Ride the Lightning

Cybersecurity and Future of Law Practice Blog
by Sharon D. Nelson Esq., President of Sensei Enterprises, Inc.

California Passes Sweeping Data Privacy Law

October 14, 2015

As Wired reported, on October 9th, California Governor Jerry Brown signed a sweeping law protecting digital privacy rights. The landmark Electronic Communications Privacy Act bars any state law enforcement agency or other investigative entity from compelling a business to turn over any metadata or digital communications—including e-mails, texts, documents stored in the cloud—without a warrant. It also requires a warrant to track the location of electronic devices like mobile phones, or to search them.

The ACLU calls the legislation the most comprehensive in the country.

Five other states have warrant protection for content, and nine others have warrant protection for GPS location tracking. But California is the first to enact a comprehensive law protecting location data, content, metadata and device searches.

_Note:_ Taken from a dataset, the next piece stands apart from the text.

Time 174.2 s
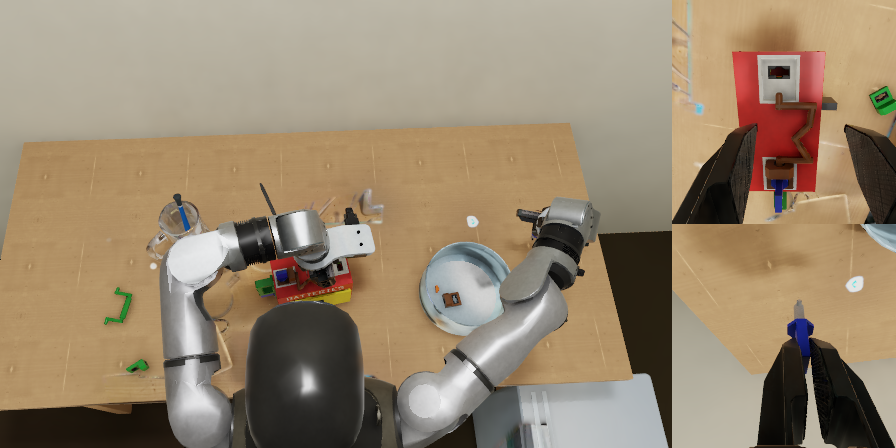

The bill had widespread support among civil libertarians like the American Civil Liberties Union and the Electronic Frontier Foundation as well as tech companies like Apple, Google, Facebook, Dropbox, LinkedIn, and Twitter, which have headquarters in California. It also had huge bipartisan support among state lawmakers.

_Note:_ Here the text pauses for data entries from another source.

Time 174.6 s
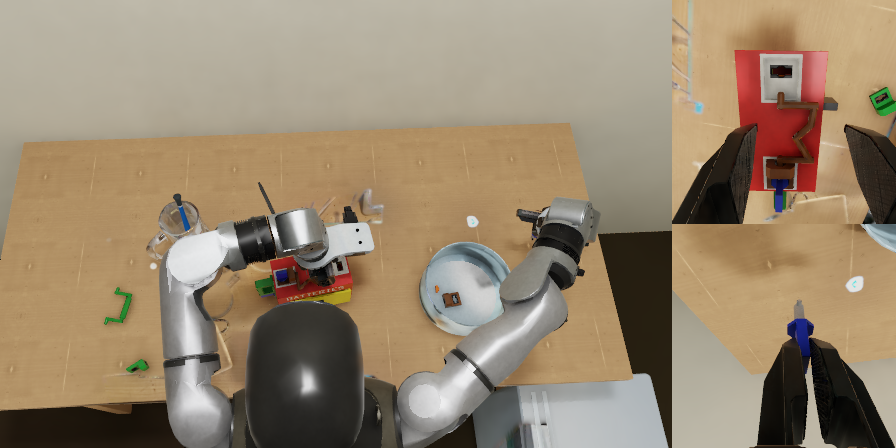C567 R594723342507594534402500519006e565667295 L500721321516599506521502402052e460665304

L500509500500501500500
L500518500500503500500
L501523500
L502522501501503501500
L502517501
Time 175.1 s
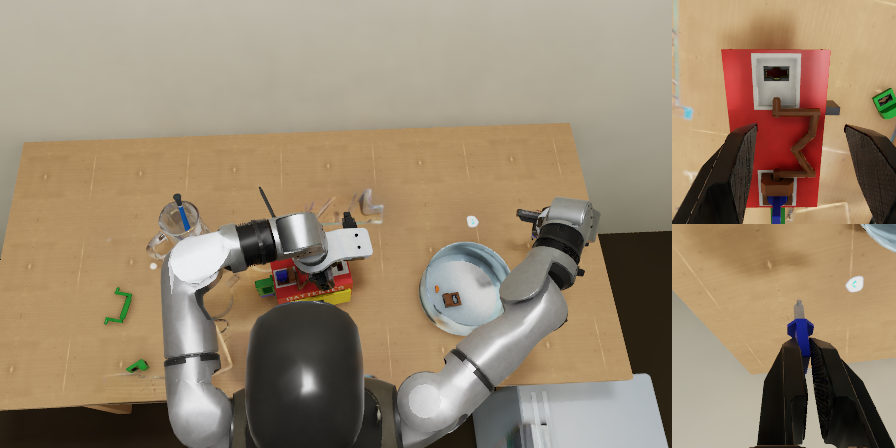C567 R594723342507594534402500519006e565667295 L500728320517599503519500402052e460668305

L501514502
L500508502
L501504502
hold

The law applies only to California law enforcement entities. Law enforcement agencies in other states would be compelled by the laws in their jurisdictions, which is why it will be important to get similar comprehensive laws passed elsewhere.

The law places California not only at the forefront of protecting digital privacy among states, it outdoes even the federal government, where such efforts have thus far failed.

Civil libertarians have lobbied federal lawmakers for years to update the Electronic Communications Privacy Act to offer such protection nationwide. An amendment to that law has been working with painful slowness through Capitol Hill, where it has 300 co-sponsors. But the proposal is less comprehensive than the law Brown signed, and would merely focus on digital content. Currently, the federal ECPA requires a warrant for stored content that is newer than 180 days; the amendment would extend the warrant requirement to all digital content regardless of age.

Bully for California – and let's hope Congress is taking note of "digital privacy done right."